The Jersey Care Inquiry has partly focused on allegations of abuse at the Haut de la Garenne children's home in the 1960s

A former manager of Jersey's children's services still has "great concerns" about the way vulnerable children are cared for, the Care Inquiry into historical child abuse has heard.

Josephine Olsson ran Children's Services as an interim manager for 12 months up until August.

She was brought in temporarily to improve the department.

Ms Olsson told the inquiry the service had not focussed on protecting children at the time she arrived.

She also said the department lagged a long way behind the standards of the UK.

The professional culture was "archaic", "hierarchical", "paternalistic", "moribund", "under-developed", with "too many internal promotions" and "systemic weakness at director level", she said.

'Great concerns'

Ms Olsson said: "While I was here the number of children in care rose from 75 to 120. This signalled the fact that children and their welfare had not been the focus of Children's Services.

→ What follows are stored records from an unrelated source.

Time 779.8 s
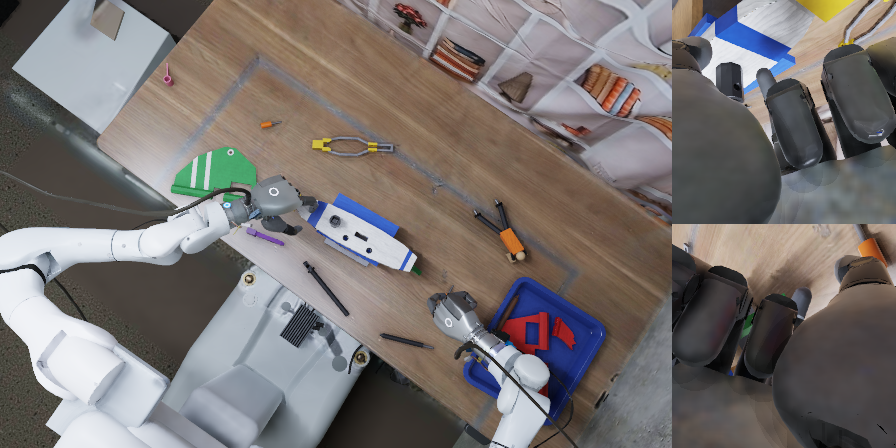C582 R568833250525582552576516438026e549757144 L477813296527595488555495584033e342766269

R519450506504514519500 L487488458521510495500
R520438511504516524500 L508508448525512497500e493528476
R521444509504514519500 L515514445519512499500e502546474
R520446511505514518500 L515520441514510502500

"Those numbers showed that the service had been reluctant to take children into care when they should have been."

Ms Olsson said when she arrived she found numerous investigations under way into cases where children had been seriously harmed, and instigated some herself.

"Team managers were being advised not to take appropriately assertive action and as a consequence children were left unprotected for extended periods of time - and by that I mean years.

"I did not leave the island believing that children were safe, and I still have great concerns about their safety," she said.

Ms Olsson also said the island's justice system is inherently conflicted because prosecutors were also legal advisors to States departments.